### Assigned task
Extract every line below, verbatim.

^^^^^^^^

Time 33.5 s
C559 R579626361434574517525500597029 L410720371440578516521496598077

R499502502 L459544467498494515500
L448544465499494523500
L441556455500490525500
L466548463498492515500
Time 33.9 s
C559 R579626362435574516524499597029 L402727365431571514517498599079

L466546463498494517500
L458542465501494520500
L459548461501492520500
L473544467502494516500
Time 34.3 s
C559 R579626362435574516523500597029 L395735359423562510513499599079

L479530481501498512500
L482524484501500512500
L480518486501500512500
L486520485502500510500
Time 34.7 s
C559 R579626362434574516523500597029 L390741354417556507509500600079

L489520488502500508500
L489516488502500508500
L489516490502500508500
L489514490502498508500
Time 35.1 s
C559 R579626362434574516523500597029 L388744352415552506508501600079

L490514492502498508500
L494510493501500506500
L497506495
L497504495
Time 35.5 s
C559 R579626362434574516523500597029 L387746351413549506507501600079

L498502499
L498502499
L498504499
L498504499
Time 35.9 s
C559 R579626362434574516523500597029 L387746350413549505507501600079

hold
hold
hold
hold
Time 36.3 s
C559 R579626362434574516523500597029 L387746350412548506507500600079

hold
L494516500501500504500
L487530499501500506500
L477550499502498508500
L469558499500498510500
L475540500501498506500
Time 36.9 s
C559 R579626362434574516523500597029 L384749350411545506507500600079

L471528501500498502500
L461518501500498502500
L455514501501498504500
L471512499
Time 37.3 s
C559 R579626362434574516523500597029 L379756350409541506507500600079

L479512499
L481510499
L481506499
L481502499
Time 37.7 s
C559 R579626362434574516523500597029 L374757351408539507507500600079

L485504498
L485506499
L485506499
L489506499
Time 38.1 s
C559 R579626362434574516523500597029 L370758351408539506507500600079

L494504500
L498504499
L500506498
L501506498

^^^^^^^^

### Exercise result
Time 33.5 s
C559 R579626361434574517525500597029 L410720371440578516521496598077

R499502502 L459544467498494515500
L448544465499494523500
L441556455500490525500
L466548463498492515500
Time 33.9 s
C559 R579626362435574516524499597029 L402727365431571514517498599079

L466546463498494517500
L458542465501494520500
L459548461501492520500
L473544467502494516500
Time 34.3 s
C559 R579626362435574516523500597029 L395735359423562510513499599079

L479530481501498512500
L482524484501500512500
L480518486501500512500
L486520485502500510500
Time 34.7 s
C559 R579626362434574516523500597029 L390741354417556507509500600079

L489520488502500508500
L489516488502500508500
L489516490502500508500
L489514490502498508500
Time 35.1 s
C559 R579626362434574516523500597029 L388744352415552506508501600079

L490514492502498508500
L494510493501500506500
L497506495
L497504495
Time 35.5 s
C559 R579626362434574516523500597029 L387746351413549506507501600079

L498502499
L498502499
L498504499
L498504499
Time 35.9 s
C559 R579626362434574516523500597029 L387746350413549505507501600079

hold
hold
hold
hold
Time 36.3 s
C559 R579626362434574516523500597029 L387746350412548506507500600079

hold
L494516500501500504500
L487530499501500506500
L477550499502498508500
L469558499500498510500
L475540500501498506500
Time 36.9 s
C559 R579626362434574516523500597029 L384749350411545506507500600079

L471528501500498502500
L461518501500498502500
L455514501501498504500
L471512499
Time 37.3 s
C559 R579626362434574516523500597029 L379756350409541506507500600079

L479512499
L481510499
L481506499
L481502499
Time 37.7 s
C559 R579626362434574516523500597029 L374757351408539507507500600079

L485504498
L485506499
L485506499
L489506499
Time 38.1 s
C559 R579626362434574516523500597029 L370758351408539506507500600079

L494504500
L498504499
L500506498
L501506498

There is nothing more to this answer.